History of Sex Trafficking

     Sex trafficking has been an issue for centuries. However, according to Gozdziak and Collett (2005), sex trafficking has only been documented as a national issue since the nineteenth century. In the nineteenth century, sex trafficking was referred to as the “White Slave Trade” in which they would abduct white women and force them into prostitution. After being brought to the world’s attention, nations all over the world wrote the International Agreement for the Suppression of the White Slave Trade and banned the trafficking of women into other countries, and later it included trafficking within national borders. However, these measures did not outlaw prostitution. In 1933, The International Convention for the Suppression of the Traffic in Women was written and prohibited the trafficking of women for means of prostitution into another country. Sex trafficking was also very popular in times of war. Women and children who were taken captive were sexually exploited by the soldiers, and they were also used as objects to be bought and sold.

     Gozdziak and Collett (2005) said sex trafficking did not become a major issue in the United States until recently. In the 1980’s - 1990’s when the AIDS epidemic widened, the feminist movement grew larger, and child prostitution was brought the government’s attention, President Clinton enacted the Trafficking Victims Protection Act (TVPA). The TVPA works to prevent human trafficking for the purpose of sexual exploitation and prepares and annual Trafficking Persons Report (TPR). When President Bush was elected into office, he spent an average of $100 million per year on anti-trafficking organizations and created the President’s Interagency Task Force (PIFT) to monitor and combat trafficking (Hepburn & Simon 2010).  When President Obama was elected into office, human/sex trafficking was a priority on his list, but funding for these organizations fell by the wayside after the economy began to crumble. However, there have been many organizations that have contributed to bringing awareness to this issue.

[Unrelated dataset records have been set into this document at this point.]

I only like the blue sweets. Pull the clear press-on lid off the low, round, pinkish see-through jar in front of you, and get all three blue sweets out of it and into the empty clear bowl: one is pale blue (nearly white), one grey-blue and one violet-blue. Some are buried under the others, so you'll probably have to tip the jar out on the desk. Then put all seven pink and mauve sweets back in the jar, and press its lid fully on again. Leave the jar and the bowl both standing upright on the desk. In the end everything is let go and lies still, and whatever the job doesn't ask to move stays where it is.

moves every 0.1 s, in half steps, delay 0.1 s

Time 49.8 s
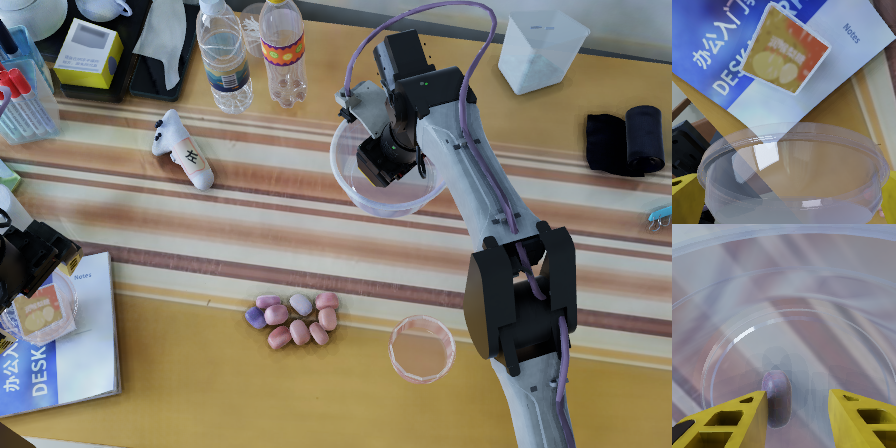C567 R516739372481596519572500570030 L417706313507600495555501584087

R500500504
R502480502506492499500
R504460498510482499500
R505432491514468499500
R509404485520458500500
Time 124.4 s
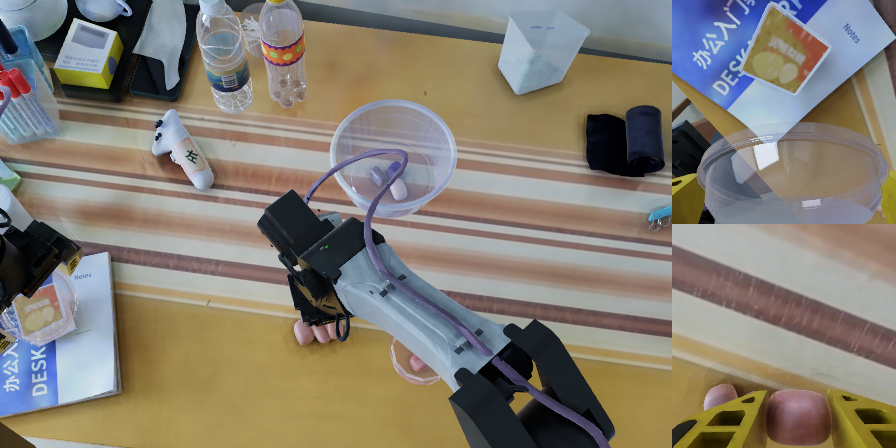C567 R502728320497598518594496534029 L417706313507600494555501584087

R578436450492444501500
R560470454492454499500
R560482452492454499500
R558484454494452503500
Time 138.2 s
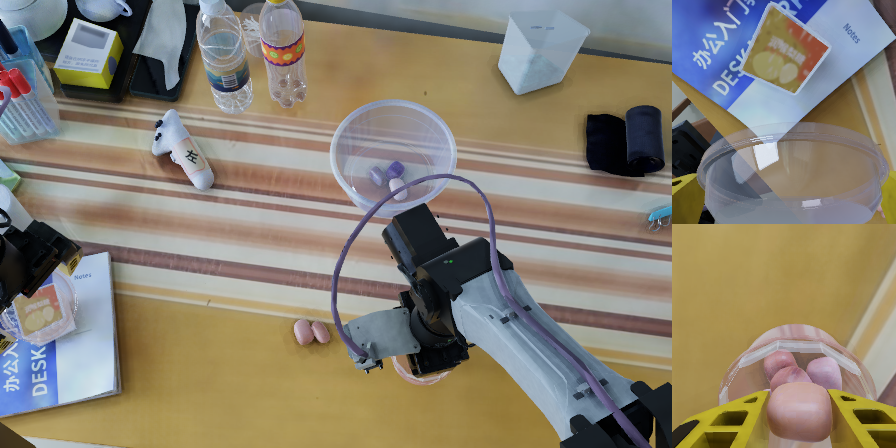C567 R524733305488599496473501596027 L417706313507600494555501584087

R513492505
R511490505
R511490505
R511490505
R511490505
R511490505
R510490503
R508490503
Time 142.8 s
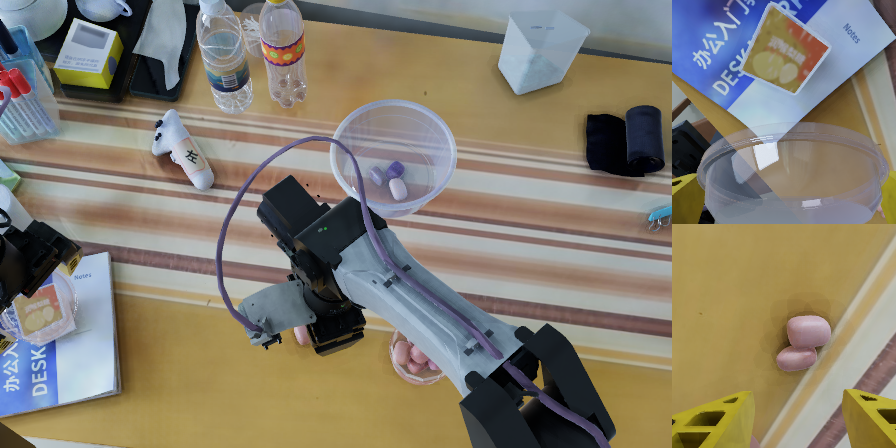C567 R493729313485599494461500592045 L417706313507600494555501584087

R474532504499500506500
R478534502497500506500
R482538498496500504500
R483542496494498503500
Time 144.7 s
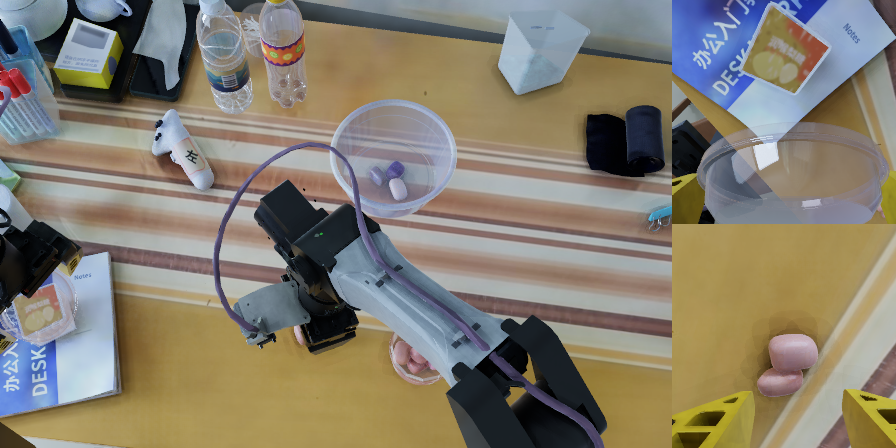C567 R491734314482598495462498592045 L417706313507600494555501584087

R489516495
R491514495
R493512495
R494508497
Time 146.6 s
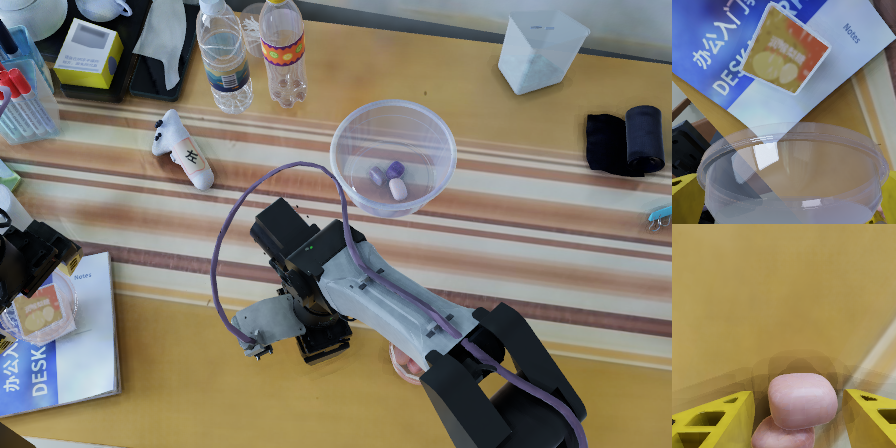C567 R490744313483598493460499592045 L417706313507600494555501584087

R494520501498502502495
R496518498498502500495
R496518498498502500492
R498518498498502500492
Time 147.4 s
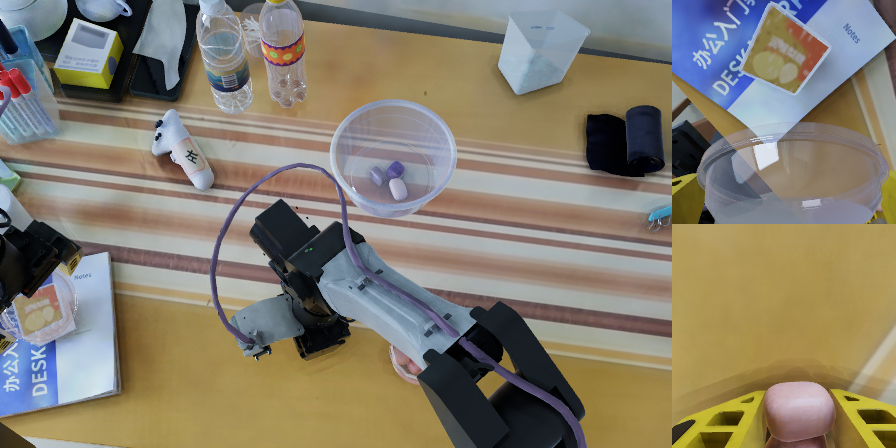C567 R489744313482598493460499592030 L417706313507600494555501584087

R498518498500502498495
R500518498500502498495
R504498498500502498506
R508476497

Who Does Sex Trafficking Affect and Why Does It Matter?
     Sex trafficking typically affects women and children (98% of all sex trafficking). Sex trafficking matters because it is the modern day form of slavery and it dehumanizes women by sexually exploiting them. Women and children are forced into performing sexual services in order to pay back their “debt” to their traffickers. They are dehumanized and have abusive relationships with every person they encounter. Women and children are objectified, sold, raped, physically abused, and forced into drug addiction by their traffickers. Women and children are often looked at as the criminal (not the victim) because the general population has a common belief that these women and children have done this to themselves. This is a problem that needs to be addressed by every nation so that women and children that are subject to sex trafficking can gain control of their own lives, be treated fairly, and moved out of harms way.

Our Research
Our group decided to focus on six main topics that the research presented:

How Sex Trafficking is Gendered

     There are many ways in which sex trafficking is gendered. It is assumed that only men are sexual consumers and the desire to use women for sex is expected of men. Statistically, women are grossly more trafficked than men. Men are usually the perpetrators who both sell and buy trafficked women. Women are easier to be intimidated physically by men. Women are routinely objectified, beaten, and raped during sexual exploitation; these methods are used to control them. Women are objectified when their bodies are reduced to an item to be bought. Young girls are trafficked because of their purity and innocence, which our culture values only of females. In most places, there is political targeting of women, making them the recipients of punishment rather than men; however, in the definition, Swedish law identifies women as the victims of sexual exploitation. It is understood that female poverty is a large factor in women’s vulnerability; it is much easier to take advantage of poor, disadvantaged women. Women in poorer countries are sometimes so desperate for opportunities abroad, such as jobs or marriage proposals, that they are easily deceived into trusting men who are interested in exploiting them.

 What You Can Do

Here a few ways you can help stop sex trafficking:

  • Learn more - it is always helpful to stay involved in what's going on in your community as well as the world. Learning more about sex trafficking will be beneficial for your own wealth of knowledge as well.
  • Educate others - keeping yourself informed also gives you the privilege to share your knowledge with others and bring awareness to the community.
  • Join or volunteer at any clubs or organizations in the fight against ending sex trafficking.
  • Advocate for stronger laws and for stronger enforcement of laws.
  • Report any incidences you think may be related to sex trafficking - who knows, you could be saving someone's life!
  • Donate - giving your money to organizations helps raise awareness.
  • Produce your own awareness campaign, video, or organization to help inform others.
  • If you are religious, pray!

This site was created by: Kourtney Ikeler, Jessica Syversen, Victoria Taylor, Michael Albert, and Paige Radcliff

10 Things Everyone Should Know

1. Sex trafficking is becoming so prevalent it is likely to become the number one international crime within the next ten years.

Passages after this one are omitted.